Два мира — реальный и мой собственный, — причудливо наслаивались друг на друга, рождая странные парадоксы пространства и времени. Пространство собиралось в складки, выплёвывая проглоченных у входа людей в разных концах залы, коверкая их тела и лица. Время крутилось спиралями и порой бежало вспять; я видела, как люди выходят из зала спиной вперёд, и слышала, как распорядитель задом наперёд читает имена масок удаляющихся фигур. Здесь и сейчас не было титулов и личных имён, лишь красивые образы. Я плавала в этом океане безликих красок, двигалась, что-то кому-то говорила, танцевала, но все мои действия сопровождались странным ощущением театральной постановки, в которой я принимаю участие.
Моя реальность совместилась с окружающим миром по сказочным законам: в тот момент, когда часы дворца пробили полночь. Впрочем, сказка моя была очень страшной, чего пока не понимал никто из гостей.
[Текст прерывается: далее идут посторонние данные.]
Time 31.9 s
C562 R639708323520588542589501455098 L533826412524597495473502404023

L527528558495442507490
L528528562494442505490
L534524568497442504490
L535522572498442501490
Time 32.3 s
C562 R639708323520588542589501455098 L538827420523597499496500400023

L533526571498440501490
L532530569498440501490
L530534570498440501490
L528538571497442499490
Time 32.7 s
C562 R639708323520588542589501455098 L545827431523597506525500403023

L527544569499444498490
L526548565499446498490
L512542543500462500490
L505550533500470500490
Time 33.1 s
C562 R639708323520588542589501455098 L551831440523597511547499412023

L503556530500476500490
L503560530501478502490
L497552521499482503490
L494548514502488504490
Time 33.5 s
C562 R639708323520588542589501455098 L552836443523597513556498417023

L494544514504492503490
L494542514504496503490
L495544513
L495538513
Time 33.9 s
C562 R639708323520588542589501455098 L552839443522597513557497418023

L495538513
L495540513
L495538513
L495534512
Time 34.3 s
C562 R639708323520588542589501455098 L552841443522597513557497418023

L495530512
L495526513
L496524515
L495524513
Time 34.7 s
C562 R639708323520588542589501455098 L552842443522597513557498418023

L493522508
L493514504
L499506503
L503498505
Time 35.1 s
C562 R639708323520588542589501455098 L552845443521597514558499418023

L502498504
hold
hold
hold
Жуткий, потусторонний скрежет доселе молчавших дверей оборвал разговоры в зале, привлекая внимание присутствующих к новой гостье. Тонкая гибкая девичья фигура, звонко цокая каблучками и задорно улыбаясь под полумаской, вбежала в зал. Церемониймейстер отобразил на лице растерянность и закопался в свои списки, тщетно пытаясь найти там неучтённую гостью.
А пёстрая и яркая бабочка, которую напоминала своим нарядом и лёгкими движениями девушка, порхнула в центр зала. Опомнившиеся музыканты грянули что-то весело-зажигательное, и гости стряхнули оцепенение, кое-кто начал танец.
А Её тем временем перехватил мужчина в чёрном наряде и простой белой маске без узоров, за талию рванул к себе, вынуждая прижаться ближе. На них почти никто не смотрел; ну и пусть, что этого мужчину тоже никто не знал, и никто не видел, откуда он взялся. Это же маскарад, кому какое дело? Может быть, потом кто-то вспомнит, как Он спускался по одной из боковых лестниц, как стоял у стены с бокалом игристого вина, как увидел Её и ринулся вперёд. Но сейчас Они были частью толпы.
Всё изменилось очень быстро. С грохотом и звоном разлетелся в мелкие осколки витраж. Дождь битого стекла обрушился на гостей; завизжали дамы, кого-то посекло осколками, кто-то начал требовать целителя. А с потолка по нисходящей спирали, под скрип и стоны сбившихся с ритма музыкальных инструментов, с хохотом побежала сцепившаяся руками процессия из мужчин и женщин. Люди, испуганно шепчась, прянули в стороны, освобождая место новым гостям.
Никто пока ещё не понимал, что происходит. Даже когда новоприбывшие своим пением, гиканьем и несколькими чуть расстроенными музыкальными инструментами заглушили и без того деморализованный оркестр. Даже когда закружили в своём танце пёструю бабочку, обтекая своим вниманием фигуру в чёрном. Даже когда безликая маска дёрнула к себе взвизгнувшую и перепуганную барышню, попавшуюся под руку, а пёстрая бабочка с весёлым заразительным смехом утащила в круг белоснежную фигуру хозяина вечера. Постепенно танец захватил всех гостей, кто-то убрал осколки, кто-то оказал пострадавшим помощь, и о новоприбывших забыли.
Кто-то запнулся, когда зал исподволь окутал сладковатый запах тлена с железистым привкусом крови. Но не понял. А потом бабочка, всё так же весело смеясь, выхватила из декоративных ножен какого-то кавалера не менее декоративный нож и лёгким, уверенным движением, не снимая с лица улыбки, вспорола себе горло. Широко, размашисто, от одного уха до другого. Кровь плеснула на ближайших гостей и белый мрамор пола.